Predefined maximum distance doesn't make things easier when you have clusters of points which are larger than your sphere, but distances between points are less than sphere radius — then you have a lot of combinations (as each choice of placement of a sphere may displace all other spheres). And unfortunately this is going to happen quite often on real images with gradients (it's not unusual for entire histogram to be one huge cluster).
You can modify many quantization algorithms to pick number of clusters until certain quality is satisfied, e.g. in Median Cut and Linde–Buzo–Gray you can simply stop subdividing space when you reach your quality limit. It won't be guarantee that it's global minimum (that is NP-hard), but in LBG you'll at least know you're at local minimum.
Here's an idea how I'd go about this - unfortunately this will probably need a lot of memory and be very slow:
You create a 256x256x256 cubic data structure that contains a counter and a "neighbors" list of colors. For every unique color that you find in your image you increase the counter of each cell which is within the radius of a sphere around that color.

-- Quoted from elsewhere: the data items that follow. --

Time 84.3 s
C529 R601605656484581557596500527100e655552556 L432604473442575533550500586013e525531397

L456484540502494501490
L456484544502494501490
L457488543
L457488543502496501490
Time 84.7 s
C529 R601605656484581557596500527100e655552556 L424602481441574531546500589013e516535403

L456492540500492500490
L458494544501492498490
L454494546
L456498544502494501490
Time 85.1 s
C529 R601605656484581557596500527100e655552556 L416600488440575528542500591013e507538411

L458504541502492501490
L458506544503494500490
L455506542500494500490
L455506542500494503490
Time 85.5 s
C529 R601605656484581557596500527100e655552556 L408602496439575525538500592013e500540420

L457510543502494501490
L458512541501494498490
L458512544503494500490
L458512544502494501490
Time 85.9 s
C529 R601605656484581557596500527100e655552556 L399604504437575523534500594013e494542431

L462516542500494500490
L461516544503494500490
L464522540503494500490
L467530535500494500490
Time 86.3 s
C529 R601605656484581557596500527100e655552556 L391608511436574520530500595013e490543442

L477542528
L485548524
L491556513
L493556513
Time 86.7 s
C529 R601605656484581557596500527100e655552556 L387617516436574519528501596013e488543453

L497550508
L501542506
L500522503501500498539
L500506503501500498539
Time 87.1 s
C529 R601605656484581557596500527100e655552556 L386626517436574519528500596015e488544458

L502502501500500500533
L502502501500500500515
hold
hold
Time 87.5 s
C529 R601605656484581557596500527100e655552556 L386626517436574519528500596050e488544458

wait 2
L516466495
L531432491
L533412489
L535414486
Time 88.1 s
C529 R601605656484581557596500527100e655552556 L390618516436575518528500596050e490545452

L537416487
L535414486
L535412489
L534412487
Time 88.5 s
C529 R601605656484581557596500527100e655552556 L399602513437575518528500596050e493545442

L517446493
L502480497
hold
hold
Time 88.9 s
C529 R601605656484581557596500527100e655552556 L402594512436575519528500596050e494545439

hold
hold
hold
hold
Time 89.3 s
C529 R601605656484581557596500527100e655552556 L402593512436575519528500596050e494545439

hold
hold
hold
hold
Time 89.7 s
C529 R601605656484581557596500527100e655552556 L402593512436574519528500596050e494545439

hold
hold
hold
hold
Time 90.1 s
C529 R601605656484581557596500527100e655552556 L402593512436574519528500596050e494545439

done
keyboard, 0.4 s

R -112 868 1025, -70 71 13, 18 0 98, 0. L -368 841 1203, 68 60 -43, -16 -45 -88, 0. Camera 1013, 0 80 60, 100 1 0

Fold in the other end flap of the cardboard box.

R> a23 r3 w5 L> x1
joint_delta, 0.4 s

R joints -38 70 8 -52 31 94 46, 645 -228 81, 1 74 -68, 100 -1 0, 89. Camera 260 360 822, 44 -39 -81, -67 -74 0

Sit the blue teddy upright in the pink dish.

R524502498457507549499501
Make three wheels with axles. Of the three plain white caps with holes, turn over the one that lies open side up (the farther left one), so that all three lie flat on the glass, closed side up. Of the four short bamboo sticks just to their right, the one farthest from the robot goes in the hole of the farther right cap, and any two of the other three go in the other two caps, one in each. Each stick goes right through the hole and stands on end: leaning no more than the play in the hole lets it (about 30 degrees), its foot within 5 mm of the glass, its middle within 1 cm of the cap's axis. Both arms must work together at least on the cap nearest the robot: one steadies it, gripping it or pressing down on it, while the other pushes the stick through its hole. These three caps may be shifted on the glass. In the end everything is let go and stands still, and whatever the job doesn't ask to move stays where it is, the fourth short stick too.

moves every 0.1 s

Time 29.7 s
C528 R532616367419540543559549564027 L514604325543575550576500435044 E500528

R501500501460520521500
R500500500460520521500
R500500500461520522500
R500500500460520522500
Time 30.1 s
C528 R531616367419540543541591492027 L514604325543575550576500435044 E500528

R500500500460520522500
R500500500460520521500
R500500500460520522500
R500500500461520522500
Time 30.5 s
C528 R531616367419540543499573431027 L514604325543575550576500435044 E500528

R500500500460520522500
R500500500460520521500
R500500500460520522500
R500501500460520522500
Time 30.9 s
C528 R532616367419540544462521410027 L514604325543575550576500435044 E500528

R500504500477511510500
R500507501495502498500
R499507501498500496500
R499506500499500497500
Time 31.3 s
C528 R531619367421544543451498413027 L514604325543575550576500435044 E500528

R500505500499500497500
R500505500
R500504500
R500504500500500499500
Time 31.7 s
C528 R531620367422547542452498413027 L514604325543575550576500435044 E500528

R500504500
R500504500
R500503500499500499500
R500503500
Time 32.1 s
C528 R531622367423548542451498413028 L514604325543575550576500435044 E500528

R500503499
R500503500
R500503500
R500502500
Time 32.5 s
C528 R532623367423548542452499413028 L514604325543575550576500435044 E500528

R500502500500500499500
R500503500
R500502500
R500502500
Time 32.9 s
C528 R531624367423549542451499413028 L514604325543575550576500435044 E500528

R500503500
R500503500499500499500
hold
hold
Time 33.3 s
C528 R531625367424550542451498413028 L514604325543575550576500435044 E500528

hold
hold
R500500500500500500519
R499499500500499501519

The radius of the sphere is the maximum acceptable distance that you have defined originally. You also add the color to the neighbors list of each cell.
Once you have added all unique colors you loop through the cube and find the cell with the maximum counter value. Add this color to your result list. Now loop through your cube again and remove this color and all colors that are in the neighbors list of that color from all cells and decrease each cell's counter whenever you remove a color. Then repeat searching for the maximum counter and removing until no more colors are in the cube.
Alternatively once could also add the same color multiple times if it occurs more often in the image. Not sure if that would improve the visual result.